Background/Purpose: Rheumatoid arthritis is associated with a higher risk of diabetes mellitus (DM) and cardiovascular disease. While disproportional obesity and visceral fat accumulation may contribute to a higher incidence of DM, the systemic inflammatory disease may directly lead to insulin resistance and promote the development of cardiometabolic disease. Our aim was to evaluate associations between disease activity (including evaluation of specific cytokines and chemokines) among veterans with RA and determine independent associations with incident DM incidence in a longitudinal cohort.

Methods: Participants were enrollees in a multicenter, longitudinal observational cohort of US veterans with RA. Baseline demographics, comorbidities, body mass index (BMI), ACPA status, disease activity (DAS28-CRP), and active therapies were derived from query of the electronic medical record and registry data. Therapies and disease activity were assessed as time-varying covariates in initial models. Seventeen cytokines and chemokines were measured in banked serum obtained at the time of enrollment in a subset of partiipants using a bead-based multiplex assay. Cytokine/chemokine values were log-adjusted and standardized (all values are per 1 SD). Incident DM was defined as the presence of a new diagnosis code at any time in follow-up (following at least 12 months of follow up without a code).  Multivariable Cox proportional hazards models evaluated associations between clinical factors and incident DM. Independent associations between specific cytokines and chemokines were assessed adjusting for age, sex, race, smoking, and medication use at baseline.
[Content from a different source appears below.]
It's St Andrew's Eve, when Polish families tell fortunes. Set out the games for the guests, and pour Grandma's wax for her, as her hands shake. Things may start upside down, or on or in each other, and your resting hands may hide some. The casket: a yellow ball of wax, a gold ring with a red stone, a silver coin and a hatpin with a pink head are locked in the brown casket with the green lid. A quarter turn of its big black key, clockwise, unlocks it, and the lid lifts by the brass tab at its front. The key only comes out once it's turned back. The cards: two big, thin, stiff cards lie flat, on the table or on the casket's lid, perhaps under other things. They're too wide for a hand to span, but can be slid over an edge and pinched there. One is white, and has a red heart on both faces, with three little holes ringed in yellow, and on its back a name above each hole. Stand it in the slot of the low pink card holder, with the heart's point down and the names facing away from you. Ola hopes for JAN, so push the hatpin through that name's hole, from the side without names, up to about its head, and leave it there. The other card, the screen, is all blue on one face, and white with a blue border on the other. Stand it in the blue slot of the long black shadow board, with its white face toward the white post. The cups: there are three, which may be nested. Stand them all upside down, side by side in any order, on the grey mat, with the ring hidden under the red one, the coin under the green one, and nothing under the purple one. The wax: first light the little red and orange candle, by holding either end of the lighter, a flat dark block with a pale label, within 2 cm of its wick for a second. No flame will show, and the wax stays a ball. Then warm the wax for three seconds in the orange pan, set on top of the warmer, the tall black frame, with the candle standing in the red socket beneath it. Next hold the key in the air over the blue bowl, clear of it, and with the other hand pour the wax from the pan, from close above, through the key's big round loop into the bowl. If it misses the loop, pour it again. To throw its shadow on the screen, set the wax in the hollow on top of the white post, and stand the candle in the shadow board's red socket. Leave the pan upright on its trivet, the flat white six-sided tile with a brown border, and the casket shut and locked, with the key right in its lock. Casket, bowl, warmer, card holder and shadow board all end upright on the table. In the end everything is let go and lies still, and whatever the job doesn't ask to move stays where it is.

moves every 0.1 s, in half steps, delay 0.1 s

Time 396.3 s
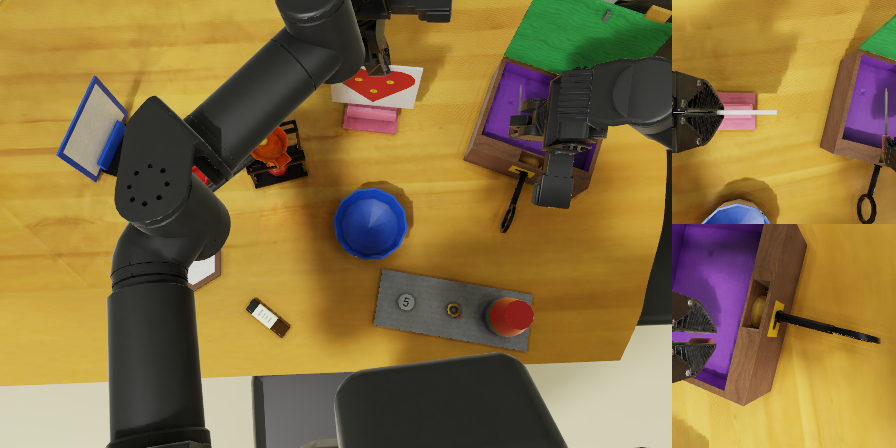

Results: Among 1,918 RA patients without prevalent DM, there were 239 cases of incident DM over 9,055 person-years of follow-up. Patients with high disease activity, obese BMI, older age, male sex, and non-white race were at the greatest risk for incident DM (Table 1). Those using TNFi were at significantly lower risk. In models adjusting for demographics, smoking, and baseline medication use, two chemokines evaluated were significantly associated with the incidence of DM (per 1 SD). These were Macrophage Inhibitory Protein (MIP)-1b [HR 1.20 (95% CI 1.04, 1.39) p=0.01] and Interleukin(IL)-8 [HR 1.16 (95% CI 1.02, 1.33) p=0.02] (Figure). Higher quartiles of MIP-1b and IL-8 were associated with incident DM in a dose-dependent manner (Table 2). These associations were not attenuated with adjustment for DAS28-CRP.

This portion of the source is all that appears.